1

I using simple_html_dom for scrape pages website, the problem is if i want to scrape many page like 500 url pages that takes a long time (5-30 minutes) to complete, and thats make my server error 500.

Some of these things I've done is:

  1. try using set_time_limit
  2. set ini_set('max_execution_time')
  3. add delay() timing

I many read from stackoverflow to use cronjob to split Long Running PHP Scripts, my question is How to split Long Running PHP Scripts ? can u give best way to split it ? can u give me step by step script because iam a beginner.

About my program, i have two file : file 1, i have array more than 500 link url file 2, this file have function to process scrape

example this is file 1:

set_time_limit(0);
ini_set('max_execution_time', 3000); //3000 seconds = 30 minutes
$start = microtime(true); // start check render time page
error_reporting(E_ALL);
ini_set('display_errors', 1);
include ("simple_html_dom.php");
include ("scrape.php");

$link=array('url1','url2','url3'...);
array_chunk($link, 25); // this i try to split for 25 but not working
$hasilScrape = array();
for ( $i=1; $i<=count($link); $i++){
    //this is the process i want to call function get_data to scrape
    $hasilScrape[$i-1] = json_decode(get_data($link[$i-1]), true);
}

$filename='File_Hasil_Scrape';
$fp = fopen($filename . ".csv", 'w');
foreach ($hasilScrape as $fields) {
    fputcsv($fp, $fields);
}
fclose($fp);

i have thinking can i split array link for 25 array and thank i pause or make it stop for temporary (NOT DELAY because i have been try it no useless) the proses and run again, can u tell me please, thank you so much.

CSM Media
  • 61
  • 7
  • Where does your array of links come from? – Martin Nov 19 '17 at 10:50
  • 3000 !== 30 minutes. `3000seconds == 50 minutes. ` – Martin Nov 19 '17 at 10:52
  • if you get a server error 500, what is your [***PHP*** error](https://stackoverflow.com/questions/845021/how-to-get-useful-error-messages-in-php)? – Martin Nov 19 '17 at 10:52
  • Queues and sub workers – Scuzzy Nov 19 '17 at 10:57
  • 'url1','url2','url3'... from file 1 Mr @Martin – CSM Media Nov 19 '17 at 11:05
  • yes..... but how does file1 get this data, Where does the datacome from? is it a JSON import, is it an opened listing file, are they manually typed into the hardcode, etc. ? – Martin Nov 19 '17 at 11:06
  • @Scuzzy what you mean ? i don't understand, please tell me specific – CSM Media Nov 19 '17 at 11:08
  • 1
    You've got a lot of work to do, you need to maintain a queue of tasks that can be completed by many sub processes chipping away at small parts of work.
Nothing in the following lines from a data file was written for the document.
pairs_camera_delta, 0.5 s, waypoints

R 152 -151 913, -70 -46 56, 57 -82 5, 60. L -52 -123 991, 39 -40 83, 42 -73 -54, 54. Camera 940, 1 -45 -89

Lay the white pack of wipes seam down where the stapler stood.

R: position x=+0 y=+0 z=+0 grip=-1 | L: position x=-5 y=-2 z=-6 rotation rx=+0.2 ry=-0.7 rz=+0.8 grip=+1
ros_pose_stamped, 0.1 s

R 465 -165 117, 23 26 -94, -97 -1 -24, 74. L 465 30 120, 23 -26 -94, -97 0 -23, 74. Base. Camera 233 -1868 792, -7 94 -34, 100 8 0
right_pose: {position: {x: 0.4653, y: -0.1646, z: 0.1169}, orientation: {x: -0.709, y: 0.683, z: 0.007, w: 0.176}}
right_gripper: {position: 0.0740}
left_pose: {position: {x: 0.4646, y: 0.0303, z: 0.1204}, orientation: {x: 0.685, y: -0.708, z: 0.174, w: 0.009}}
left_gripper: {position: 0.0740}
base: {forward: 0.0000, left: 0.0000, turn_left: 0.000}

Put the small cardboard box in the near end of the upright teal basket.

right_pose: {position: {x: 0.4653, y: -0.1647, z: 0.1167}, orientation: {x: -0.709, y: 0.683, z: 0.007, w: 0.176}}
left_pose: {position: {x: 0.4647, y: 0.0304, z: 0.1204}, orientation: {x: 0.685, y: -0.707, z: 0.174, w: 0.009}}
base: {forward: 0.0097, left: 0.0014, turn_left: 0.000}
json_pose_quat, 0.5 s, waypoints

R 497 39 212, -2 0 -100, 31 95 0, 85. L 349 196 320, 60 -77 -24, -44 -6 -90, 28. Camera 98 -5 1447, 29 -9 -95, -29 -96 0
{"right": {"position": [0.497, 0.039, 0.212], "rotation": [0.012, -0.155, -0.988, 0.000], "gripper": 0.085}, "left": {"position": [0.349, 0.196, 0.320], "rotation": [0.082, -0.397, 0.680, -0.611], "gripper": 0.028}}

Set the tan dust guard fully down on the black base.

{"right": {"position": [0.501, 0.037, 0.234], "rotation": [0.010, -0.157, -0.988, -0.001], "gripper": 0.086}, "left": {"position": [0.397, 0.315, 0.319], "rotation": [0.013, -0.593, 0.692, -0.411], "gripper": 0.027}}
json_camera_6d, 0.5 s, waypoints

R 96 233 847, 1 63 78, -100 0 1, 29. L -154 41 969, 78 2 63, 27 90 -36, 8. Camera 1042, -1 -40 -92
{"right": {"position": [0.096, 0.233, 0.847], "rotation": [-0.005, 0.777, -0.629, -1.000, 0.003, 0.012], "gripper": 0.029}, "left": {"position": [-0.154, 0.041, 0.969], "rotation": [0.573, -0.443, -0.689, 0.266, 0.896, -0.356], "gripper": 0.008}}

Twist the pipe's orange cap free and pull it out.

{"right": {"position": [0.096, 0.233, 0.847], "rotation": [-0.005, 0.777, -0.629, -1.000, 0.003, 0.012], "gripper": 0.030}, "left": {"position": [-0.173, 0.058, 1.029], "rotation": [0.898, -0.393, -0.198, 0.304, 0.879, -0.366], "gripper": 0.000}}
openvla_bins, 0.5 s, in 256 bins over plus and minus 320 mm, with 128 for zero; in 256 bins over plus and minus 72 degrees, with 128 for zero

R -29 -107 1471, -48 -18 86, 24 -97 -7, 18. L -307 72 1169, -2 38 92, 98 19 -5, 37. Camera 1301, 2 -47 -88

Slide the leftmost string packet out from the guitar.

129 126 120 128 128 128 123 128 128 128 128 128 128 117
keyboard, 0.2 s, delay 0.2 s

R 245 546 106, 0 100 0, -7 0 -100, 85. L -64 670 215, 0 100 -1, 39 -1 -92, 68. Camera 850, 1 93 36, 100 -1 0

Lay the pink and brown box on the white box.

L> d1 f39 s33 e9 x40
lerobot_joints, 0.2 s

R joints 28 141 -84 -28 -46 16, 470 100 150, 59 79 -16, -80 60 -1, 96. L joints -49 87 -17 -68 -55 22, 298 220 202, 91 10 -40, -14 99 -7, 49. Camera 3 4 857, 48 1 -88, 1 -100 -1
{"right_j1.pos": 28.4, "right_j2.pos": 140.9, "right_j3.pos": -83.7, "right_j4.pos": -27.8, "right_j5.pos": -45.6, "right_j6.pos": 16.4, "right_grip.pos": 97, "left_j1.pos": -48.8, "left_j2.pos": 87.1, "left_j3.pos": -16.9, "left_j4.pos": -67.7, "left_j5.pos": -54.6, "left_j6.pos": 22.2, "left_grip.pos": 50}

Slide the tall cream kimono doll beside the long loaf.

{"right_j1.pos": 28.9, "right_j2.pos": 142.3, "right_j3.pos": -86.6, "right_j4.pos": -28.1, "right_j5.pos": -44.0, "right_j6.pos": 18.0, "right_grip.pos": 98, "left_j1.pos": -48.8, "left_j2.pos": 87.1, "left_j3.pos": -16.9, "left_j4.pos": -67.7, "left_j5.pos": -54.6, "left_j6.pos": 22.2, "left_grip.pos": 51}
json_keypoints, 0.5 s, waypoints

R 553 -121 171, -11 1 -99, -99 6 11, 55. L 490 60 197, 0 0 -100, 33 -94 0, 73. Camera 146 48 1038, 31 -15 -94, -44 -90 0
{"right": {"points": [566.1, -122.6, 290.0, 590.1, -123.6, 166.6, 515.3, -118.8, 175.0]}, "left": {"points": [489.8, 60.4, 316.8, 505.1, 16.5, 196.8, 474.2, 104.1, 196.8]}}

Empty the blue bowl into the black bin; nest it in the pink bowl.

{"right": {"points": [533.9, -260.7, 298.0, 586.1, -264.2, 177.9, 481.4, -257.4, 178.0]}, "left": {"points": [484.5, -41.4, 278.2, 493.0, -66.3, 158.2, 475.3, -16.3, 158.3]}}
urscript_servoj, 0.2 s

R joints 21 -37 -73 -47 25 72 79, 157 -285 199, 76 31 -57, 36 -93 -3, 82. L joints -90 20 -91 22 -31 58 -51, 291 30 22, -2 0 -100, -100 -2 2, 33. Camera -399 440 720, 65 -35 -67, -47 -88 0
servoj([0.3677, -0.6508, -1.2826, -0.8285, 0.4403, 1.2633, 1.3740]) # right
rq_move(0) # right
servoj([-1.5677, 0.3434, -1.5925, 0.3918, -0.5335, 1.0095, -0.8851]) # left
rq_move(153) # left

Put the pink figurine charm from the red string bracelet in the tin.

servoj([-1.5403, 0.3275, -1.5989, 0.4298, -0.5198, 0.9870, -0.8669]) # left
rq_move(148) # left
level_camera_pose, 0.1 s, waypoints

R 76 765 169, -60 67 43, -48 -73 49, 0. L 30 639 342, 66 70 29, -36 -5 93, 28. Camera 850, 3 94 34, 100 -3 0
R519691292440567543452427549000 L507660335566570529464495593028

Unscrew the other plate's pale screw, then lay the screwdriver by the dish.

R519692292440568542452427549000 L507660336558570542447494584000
You're going to have to look beyond just a single script execution to process, or repeating worker tasks with cron etc – Scuzzy Nov 19 '17 at 11:10
  • @Martin from function get_data, get_date function in file 2, i just call function and get it from file 2. i dont know how you mean manually typed into the hardcode – CSM Media Nov 19 '17 at 11:10
  • `$link=array('url1','url2','url3'...);` This is manually hardcoded. Typed in. – Martin Nov 19 '17 at 11:12
  • @Scuzzy i bealive it have solution for small step, but i dont how to fix it, my code running well not error but just to slow running. – CSM Media Nov 19 '17 at 11:12
  • @Martin no, i import link from filetext and convert it to array – CSM Media Nov 19 '17 at 11:13
  • If your data list comes from a file full of URLs then you need to open the file and import the URLS in managable block sizes (*X number at a time*) and keep a record of what number you reach. Use something like a `session` counter to see how many lines down the `file2` fle you're reaching, until it's complete – Martin Nov 19 '17 at 11:13
  • Yes I was simply showing you what hardcoded was `:-p` – Martin Nov 19 '17 at 11:14
  • @Martin yes, i think iam using hardcoded because iam begening :D – CSM Media Nov 19 '17 at 11:16
  • @Martin i dont understand using session hehe... – CSM Media Nov 19 '17 at 11:18
  • You need to make use of Google and read a lot about programming with PHP – Martin Nov 19 '17 at 11:21
  • You just said you're **not** using hardcoded because the data is coming from file2, please make your mind up! – Martin Nov 19 '17 at 11:21
  • my error Request Timeout This request takes too long to process, it is timed out by the server. If it should not be timed out, please contact administrator of this web site to increase 'Connection Timeout'. – CSM Media Nov 19 '17 at 11:50
  • solved, the error because i just process to long and not make output, so i make echo in loop. – CSM Media Nov 20 '17 at 08:16

0 Answers0